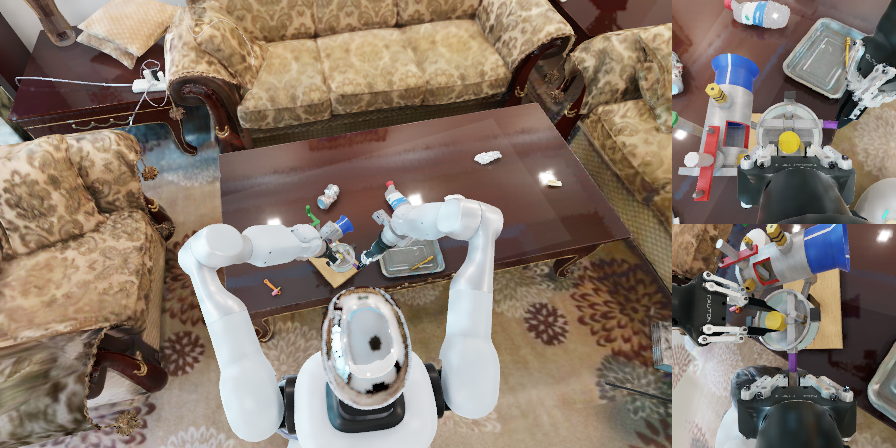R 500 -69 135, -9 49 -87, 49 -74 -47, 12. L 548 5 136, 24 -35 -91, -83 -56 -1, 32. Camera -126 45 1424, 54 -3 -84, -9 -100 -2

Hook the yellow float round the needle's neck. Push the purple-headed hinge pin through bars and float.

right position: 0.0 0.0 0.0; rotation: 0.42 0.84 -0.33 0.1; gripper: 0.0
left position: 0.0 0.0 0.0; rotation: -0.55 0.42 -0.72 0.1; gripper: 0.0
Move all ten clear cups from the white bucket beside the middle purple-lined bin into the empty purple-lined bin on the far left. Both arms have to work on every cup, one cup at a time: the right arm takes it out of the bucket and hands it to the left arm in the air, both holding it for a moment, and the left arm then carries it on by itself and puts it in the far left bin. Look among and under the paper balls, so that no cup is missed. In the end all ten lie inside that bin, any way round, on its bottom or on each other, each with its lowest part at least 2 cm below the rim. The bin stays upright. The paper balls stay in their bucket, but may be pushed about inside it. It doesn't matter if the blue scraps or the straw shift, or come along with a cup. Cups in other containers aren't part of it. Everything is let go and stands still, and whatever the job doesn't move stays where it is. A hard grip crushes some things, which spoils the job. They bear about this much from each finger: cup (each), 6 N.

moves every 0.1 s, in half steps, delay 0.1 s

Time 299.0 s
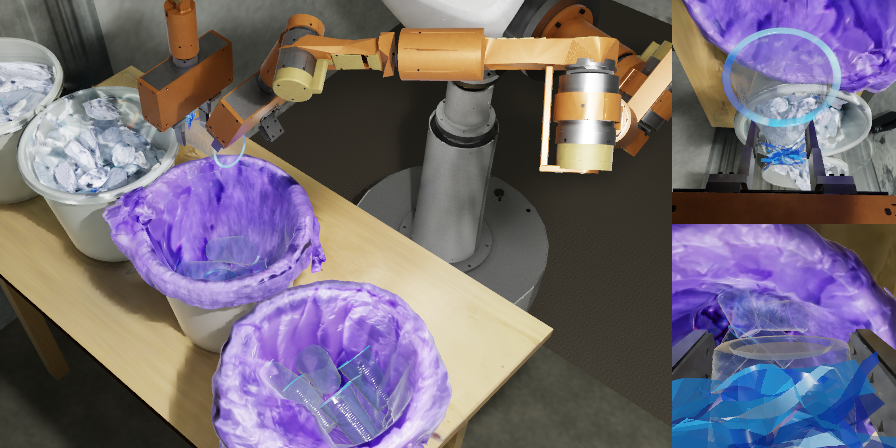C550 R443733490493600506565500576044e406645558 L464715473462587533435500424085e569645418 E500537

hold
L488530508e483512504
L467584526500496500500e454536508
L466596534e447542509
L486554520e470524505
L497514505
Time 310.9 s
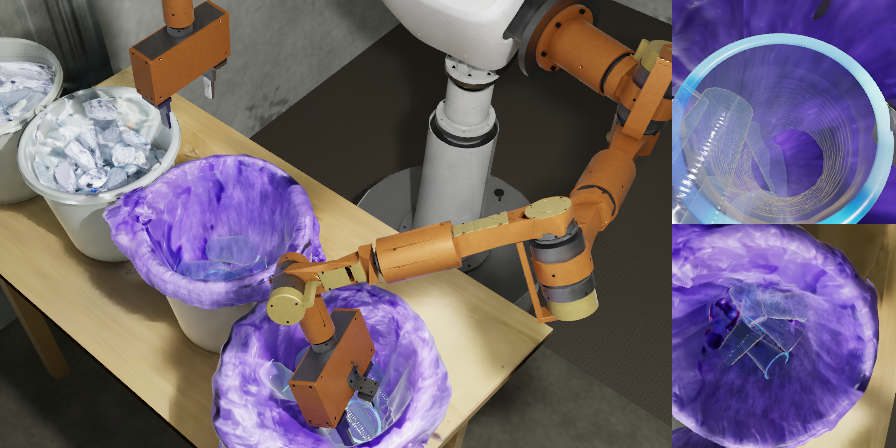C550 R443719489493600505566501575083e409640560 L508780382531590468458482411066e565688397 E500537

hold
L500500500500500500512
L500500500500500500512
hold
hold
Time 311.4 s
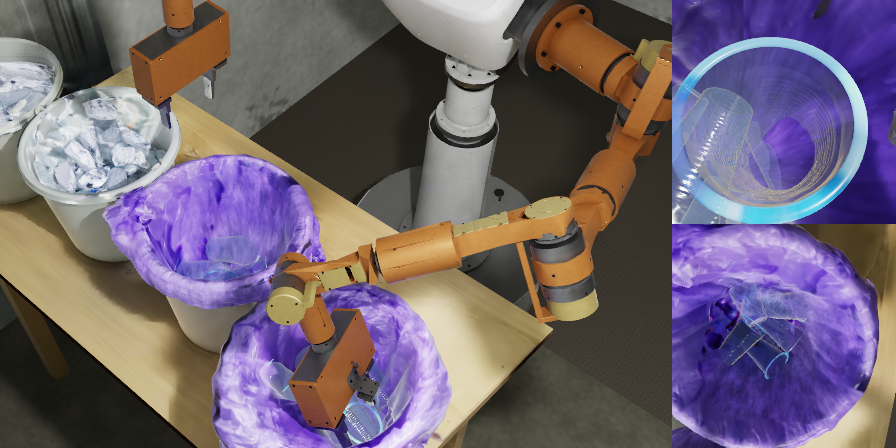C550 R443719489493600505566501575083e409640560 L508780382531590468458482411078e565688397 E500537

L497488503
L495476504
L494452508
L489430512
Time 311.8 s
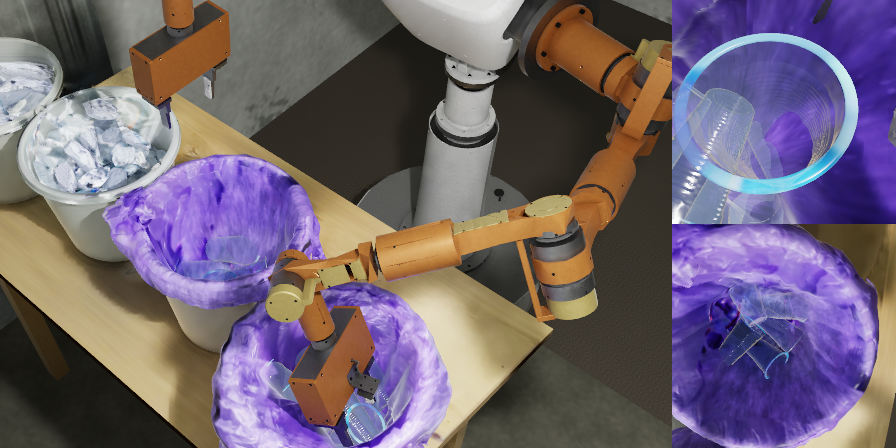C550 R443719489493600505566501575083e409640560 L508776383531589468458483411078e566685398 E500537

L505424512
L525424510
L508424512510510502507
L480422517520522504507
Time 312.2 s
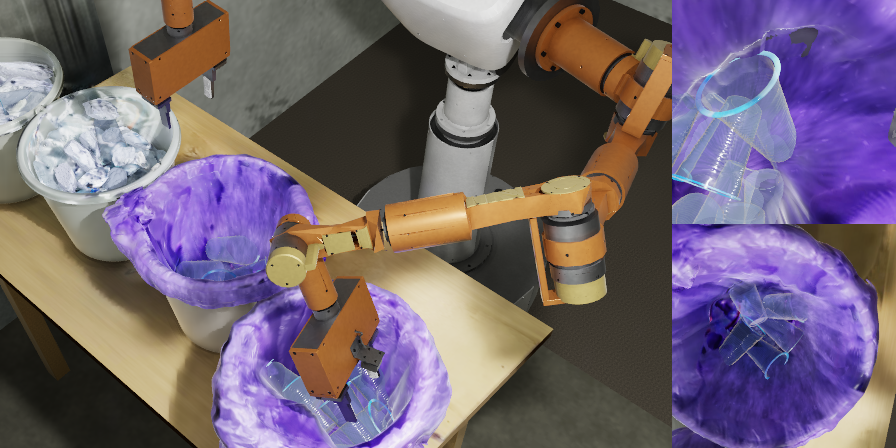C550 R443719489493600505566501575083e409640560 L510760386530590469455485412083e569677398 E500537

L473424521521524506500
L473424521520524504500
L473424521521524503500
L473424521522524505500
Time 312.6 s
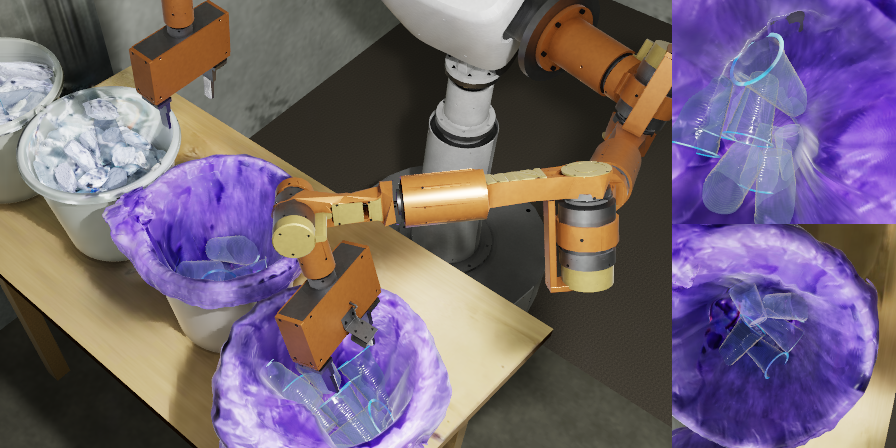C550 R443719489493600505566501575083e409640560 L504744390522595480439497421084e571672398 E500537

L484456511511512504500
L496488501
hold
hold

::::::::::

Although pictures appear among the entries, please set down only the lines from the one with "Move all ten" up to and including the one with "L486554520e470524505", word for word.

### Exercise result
Move all ten clear cups from the white bucket beside the middle purple-lined bin into the empty purple-lined bin on the far left. Both arms have to work on every cup, one cup at a time: the right arm takes it out of the bucket and hands it to the left arm in the air, both holding it for a moment, and the left arm then carries it on by itself and puts it in the far left bin. Look among and under the paper balls, so that no cup is missed. In the end all ten lie inside that bin, any way round, on its bottom or on each other, each with its lowest part at least 2 cm below the rim. The bin stays upright. The paper balls stay in their bucket, but may be pushed about inside it. It doesn't matter if the blue scraps or the straw shift, or come along with a cup. Cups in other containers aren't part of it. Everything is let go and stands still, and whatever the job doesn't move stays where it is. A hard grip crushes some things, which spoils the job. They bear about this much from each finger: cup (each), 6 N.

moves every 0.1 s, in half steps, delay 0.1 s

Time 299.0 s
C550 R443733490493600506565500576044e406645558 L464715473462587533435500424085e569645418 E500537

hold
L488530508e483512504
L467584526500496500500e454536508
L466596534e447542509
L486554520e470524505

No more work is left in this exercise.